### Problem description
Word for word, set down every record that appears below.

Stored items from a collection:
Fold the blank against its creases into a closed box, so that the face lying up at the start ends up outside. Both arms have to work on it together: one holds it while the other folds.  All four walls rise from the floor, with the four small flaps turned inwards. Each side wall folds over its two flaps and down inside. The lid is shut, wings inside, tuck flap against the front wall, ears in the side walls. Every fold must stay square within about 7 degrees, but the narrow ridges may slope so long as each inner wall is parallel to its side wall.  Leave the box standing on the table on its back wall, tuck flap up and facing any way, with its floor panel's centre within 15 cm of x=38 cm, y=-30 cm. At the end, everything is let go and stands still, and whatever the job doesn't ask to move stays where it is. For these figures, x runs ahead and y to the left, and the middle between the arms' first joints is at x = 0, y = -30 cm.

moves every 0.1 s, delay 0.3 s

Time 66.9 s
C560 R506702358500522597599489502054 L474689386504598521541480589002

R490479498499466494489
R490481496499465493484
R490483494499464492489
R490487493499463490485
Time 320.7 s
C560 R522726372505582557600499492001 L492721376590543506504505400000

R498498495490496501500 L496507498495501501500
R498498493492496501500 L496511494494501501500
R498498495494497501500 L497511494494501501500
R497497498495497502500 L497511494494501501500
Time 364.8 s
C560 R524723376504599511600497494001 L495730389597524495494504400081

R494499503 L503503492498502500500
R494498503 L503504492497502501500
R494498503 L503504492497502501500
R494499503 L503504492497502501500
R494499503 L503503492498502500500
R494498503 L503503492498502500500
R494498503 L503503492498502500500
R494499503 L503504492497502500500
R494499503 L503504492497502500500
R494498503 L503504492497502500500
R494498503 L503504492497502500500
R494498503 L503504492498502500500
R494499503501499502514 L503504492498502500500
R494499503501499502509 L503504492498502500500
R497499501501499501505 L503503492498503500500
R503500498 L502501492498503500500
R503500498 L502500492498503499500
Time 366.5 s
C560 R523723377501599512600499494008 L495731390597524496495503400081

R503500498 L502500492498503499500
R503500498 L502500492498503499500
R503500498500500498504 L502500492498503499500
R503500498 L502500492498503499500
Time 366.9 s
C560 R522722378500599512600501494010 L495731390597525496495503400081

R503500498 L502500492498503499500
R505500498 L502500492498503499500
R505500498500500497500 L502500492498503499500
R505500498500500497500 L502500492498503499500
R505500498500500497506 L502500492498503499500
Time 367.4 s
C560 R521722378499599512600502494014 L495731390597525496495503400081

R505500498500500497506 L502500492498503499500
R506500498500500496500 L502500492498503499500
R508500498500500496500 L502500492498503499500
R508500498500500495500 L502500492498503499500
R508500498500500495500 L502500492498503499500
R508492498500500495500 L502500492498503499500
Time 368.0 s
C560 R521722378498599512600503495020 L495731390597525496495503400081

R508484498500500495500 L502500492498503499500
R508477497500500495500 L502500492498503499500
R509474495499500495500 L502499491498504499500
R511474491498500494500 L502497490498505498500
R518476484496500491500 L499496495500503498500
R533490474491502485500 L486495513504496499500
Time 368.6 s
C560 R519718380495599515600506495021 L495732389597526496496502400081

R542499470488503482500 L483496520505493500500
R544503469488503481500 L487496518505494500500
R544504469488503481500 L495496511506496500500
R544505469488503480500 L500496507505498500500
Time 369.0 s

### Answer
Fold the blank against its creases into a closed box, so that the face lying up at the start ends up outside. Both arms have to work on it together: one holds it while the other folds.  All four walls rise from the floor, with the four small flaps turned inwards. Each side wall folds over its two flaps and down inside. The lid is shut, wings inside, tuck flap against the front wall, ears in the side walls. Every fold must stay square within about 7 degrees, but the narrow ridges may slope so long as each inner wall is parallel to its side wall.  Leave the box standing on the table on its back wall, tuck flap up and facing any way, with its floor panel's centre within 15 cm of x=38 cm, y=-30 cm. At the end, everything is let go and stands still, and whatever the job doesn't ask to move stays where it is. For these figures, x runs ahead and y to the left, and the middle between the arms' first joints is at x = 0, y = -30 cm.

moves every 0.1 s, delay 0.3 s

Time 66.9 s
C560 R506702358500522597599489502054 L474689386504598521541480589002

R490479498499466494489
R490481496499465493484
R490483494499464492489
R490487493499463490485
Time 320.7 s
C560 R522726372505582557600499492001 L492721376590543506504505400000

R498498495490496501500 L496507498495501501500
R498498493492496501500 L496511494494501501500
R498498495494497501500 L497511494494501501500
R497497498495497502500 L497511494494501501500
Time 364.8 s
C560 R524723376504599511600497494001 L495730389597524495494504400081

R494499503 L503503492498502500500
R494498503 L503504492497502501500
R494498503 L503504492497502501500
R494499503 L503504492497502501500
R494499503 L503503492498502500500
R494498503 L503503492498502500500
R494498503 L503503492498502500500
R494499503 L503504492497502500500
R494499503 L503504492497502500500
R494498503 L503504492497502500500
R494498503 L503504492497502500500
R494498503 L503504492498502500500
R494499503501499502514 L503504492498502500500
R494499503501499502509 L503504492498502500500
R497499501501499501505 L503503492498503500500
R503500498 L502501492498503500500
R503500498 L502500492498503499500
Time 366.5 s
C560 R523723377501599512600499494008 L495731390597524496495503400081

R503500498 L502500492498503499500
R503500498 L502500492498503499500
R503500498500500498504 L502500492498503499500
R503500498 L502500492498503499500
Time 366.9 s
C560 R522722378500599512600501494010 L495731390597525496495503400081

R503500498 L502500492498503499500
R505500498 L502500492498503499500
R505500498500500497500 L502500492498503499500
R505500498500500497500 L502500492498503499500
R505500498500500497506 L502500492498503499500
Time 367.4 s
C560 R521722378499599512600502494014 L495731390597525496495503400081

R505500498500500497506 L502500492498503499500
R506500498500500496500 L502500492498503499500
R508500498500500496500 L502500492498503499500
R508500498500500495500 L502500492498503499500
R508500498500500495500 L502500492498503499500
R508492498500500495500 L502500492498503499500
Time 368.0 s
C560 R521722378498599512600503495020 L495731390597525496495503400081

R508484498500500495500 L502500492498503499500
R508477497500500495500 L502500492498503499500
R509474495499500495500 L502499491498504499500
R511474491498500494500 L502497490498505498500
R518476484496500491500 L499496495500503498500
R533490474491502485500 L486495513504496499500
Time 368.6 s
C560 R519718380495599515600506495021 L495732389597526496496502400081

R542499470488503482500 L483496520505493500500
R544503469488503481500 L487496518505494500500
R544504469488503481500 L495496511506496500500
R544505469488503480500 L500496507505498500500
Time 369.0 s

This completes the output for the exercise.